Second Brain
A personal knowledge base that holds what I read, then quizzes me on it.
What this shows: I can turn a growing pile of notes into a system that answers with sources and quizzes me on what matters. The same approach works on a company wiki or policy docs.
Everything I read becomes searchable and gets quizzed back to me. Ask across the whole vault, get answers that cite the actual note.
Every answer cites the note it came from, and no relevant note means no answer. Kale Bot runs this same pipeline live and is scored on it; this vault is young and its counts are real.
Retrieval keeps answers honest: every reply is grounded in a real note, and what I flag gets quizzed back until it sticks.

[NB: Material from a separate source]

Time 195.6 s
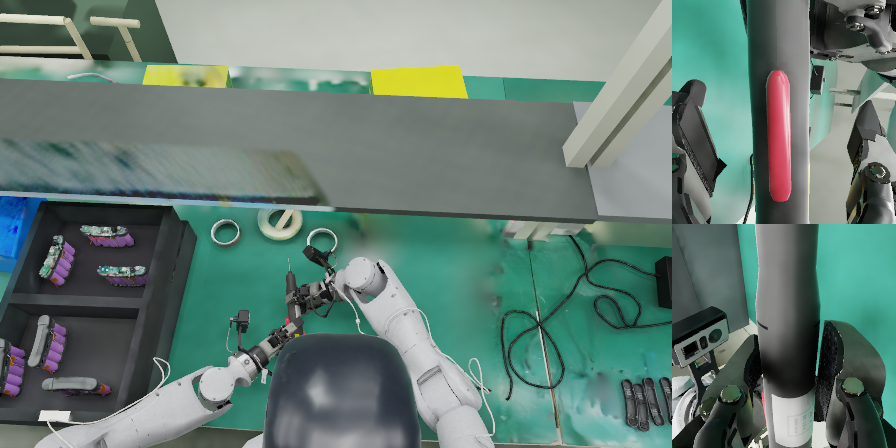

Answer grounded across the vault
Retrieval, step by step (RAG)
The vault is too big to read in one go, so a question never sees all of it, just the few notes that actually matter. That’s retrieval-augmented generation (RAG): embed everything once, pull the most relevant passages for each question, then answer only from those and cite them. Because the match is on meaning rather than exact words, a question about “forgetting curves” can surface a note that only ever said “spaced repetition”.
- 1Chunk & embed
Each note is split into passages and embedded as vectors, so meaning is searchable, not just keywords
embeddings - 2Retrieve
The question is embedded too; the closest passages are pulled, a handful, not the whole vault
top-k - 3Ground the answer
Claude answers from only those passages, so it can't drift into notes it never retrieved
grounded - 4Cite the source
Every claim links back to the note it came from, so I can check it
citations
The trade-off is real: an embedding index to keep in sync, and a retrieval step that can miss the right note. Kale Bot runs this exact pipeline live on a small public vault (and is scored on it); Second Brain is where it has to scale, across a personal vault that grows every week.
How I learn a new topic
I write rough notes in Obsidian. A Claude coworker runs on a schedule: it tidies and links what I wrote, builds recall prompts, quizzes and grades me over time, and pushes hardest on the topics I keep missing. Reading turns into recall, spaced out so it sticks.
At a glance
- 14
- Notes in the vault
- 30
- Links between notes
- 5
- Topics in rotation
- 5
- Fresh quiz questions a day
How it works
- 1
Capture
Notes, highlights, and ideas land in my Obsidian vault.
- 2
Connect
A scheduled Claude agent links each new note to what is already there.
- 3
Retrieve
I can ask questions across everything and get sourced answers.
- 4
Quiz
It quizzes me on what I flagged to remember, spaced over time.
Quiz mode
Reading turns into recall. The vault asks, I answer. A few real ones:
What is RAG, in one line?
Search first, write second: find the most relevant notes, then answer only from what was found.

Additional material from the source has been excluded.